Two men lay sprawled unconscious, one across the bed, the other on the floor. Neither one had had time to get to his gun. It looked as if the American had been going after the gas grenade and the athlete had just managed to destroy the headset he must have been wearing.
An inconvenience, but one more than paid for by the unexpected presence of the American. A presence that supplied a problem, because it meant he didn’t know who was on the plane—
He was only just reaching for his cell phone when thunder of a distant explosion rattled shards of glass from the broken window, and the darkening sky beyond the shredded curtains smeared crimson and white.
One-Eyed Jack and the Best-Laid plans.
Las Vegas. Summer, 2002.
We regrouped under cover of darkness, in the loading bay of an office block across the street from the hole-in-the-wall where Felix Luray was eating sushi alone, except for the occasional company of his cell phone. I’d risked a quick look in the streetside
window as I walked past, and from what I could make out through the blister-pocked stick-on window tint, my suspicions had been accurate. Luray wore a handmade suit tailored to fit, but what was interesting about him was the way the energies coiled and throbbed inside him and around him, drawn behind his hands when they moved, echoing every gesture.
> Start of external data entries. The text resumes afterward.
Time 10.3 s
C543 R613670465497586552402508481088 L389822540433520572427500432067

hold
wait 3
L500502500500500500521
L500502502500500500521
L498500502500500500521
I had half-expected I would recognize him, but this man was far too young to be the Mage who had given Stewart and me so much trouble back in the fifties. Just when you think you have everything figured—
Shit.
A linoleum-floored hole in the wall seemed like a weird place for the last Mage in America, but I guessed it was unobtrusive. Anyway, there he was, so we ditched our useless headsets and hooked back up with Stewart and the leftover spies, with Doc and John Henry waiting out of sight—even ghostly sight—where they could pick up Mr. Luray’s trail should he come out of the restaurant.